Singapore joins 4 different nations: the Netherlands, Iceland, Denmark and Israel — which have been awarded the identical distinction among the many 52 programs masking 65 per cent of the worldwide inhabitants that Mercer evaluates annually.
Curiously, the Lion Metropolis ranks above recognized welfare states like Sweden, Norway or Finland, in addition to Switzerland or Hong Kong, and main developed economies in Canada, France or Germany — to not point out the USA which, at simply C+, is on par with Malaysia.


The principle grade consists of scores calculated throughout three sub-indices: Adequacy, Sustainability and Integrity.
The primary grades the programs on their outcomes for the insured: advantages it offers, charges of residence possession, financial savings, development and their design. The second focuses on the extent of the protection, belongings underneath administration, public expenditures and authorities debt which influences the federal government’s potential to supply outdated age help. Lastly, Integrity covers regulatory guidelines and protections, working prices and communication with the contributors.
Singapore acquired B+ for the primary two and A for the final one, so there may be nonetheless just a little bit it may enhance by, though there are solely two triple-A rated programs: within the Netherlands and Iceland.


What’s extra, Singaporeans might not admire the suggestions supplied by Mercer on how the nation may obtain increased marks. Among the many options embrace opening the system as much as nonresidents, and rising the age at which CPF members can entry their financial savings by 2030. As we communicate nevertheless, retirement age in Singapore is already being nudged up to 65, and re-employment age boosted to 70, in response to the NTUC.
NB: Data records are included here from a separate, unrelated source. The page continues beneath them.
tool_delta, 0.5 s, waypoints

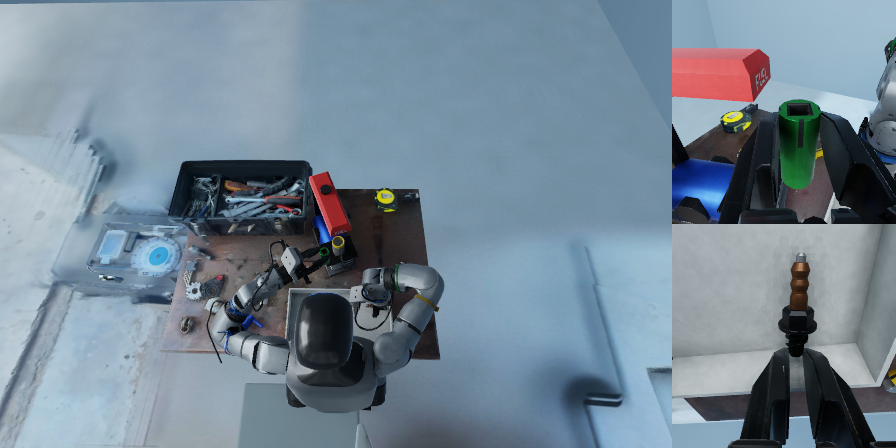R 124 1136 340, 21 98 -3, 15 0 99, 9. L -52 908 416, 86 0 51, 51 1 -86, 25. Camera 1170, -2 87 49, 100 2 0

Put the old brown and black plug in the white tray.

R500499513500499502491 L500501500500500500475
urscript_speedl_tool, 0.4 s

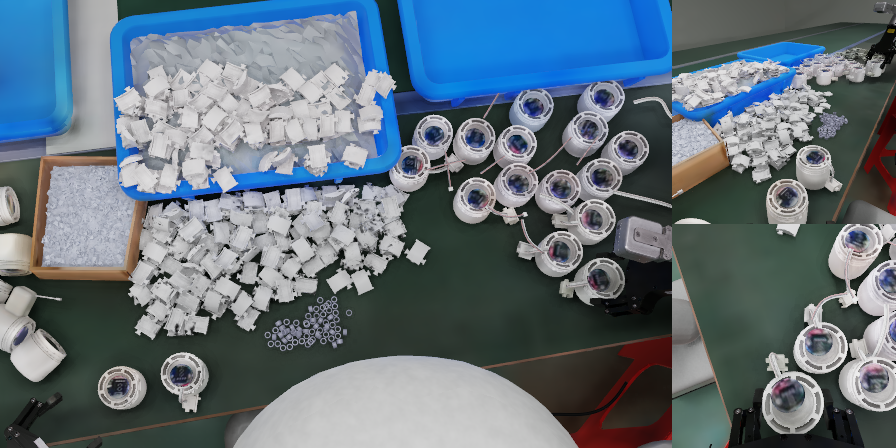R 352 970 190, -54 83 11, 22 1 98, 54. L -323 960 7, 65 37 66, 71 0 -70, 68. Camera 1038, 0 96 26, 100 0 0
We’ve to keep in mind that that is simply an index devised by a personal firm which grades every nation by its arbitrary requirements, which regularly won’t be appropriate with societies that deviate from the established norm, corresponding to Singapore’s – a tiny, extremely migrant-dependent city-state, which can’t provide pensions to all international employees.
However, CPF’s ascent up the ranks exhibits that the federal government is listening to constructive recommendation, even when it comes from overseas. By filling some gaps, providing help for older generations or creating schemes like CPF Life, it has significantly improved protection and adequacy of the pensions, whereas the system is absolutely backed by the nation’s reserves.
In a world the place most developed nations are involved about future sustainability of their pension schemes, considered to be Ponzi schemes depending on contributions of vastly extra quite a few employees to supply for a comparatively small inhabitants of pensioners, Singapore stands out for the duty and self-sustainability constructed into CPF from day one.
As these issues start to materialise within the coming years, it’s doubtless that its place in any international rating is simply going to get stronger with time, serving for example to comply with.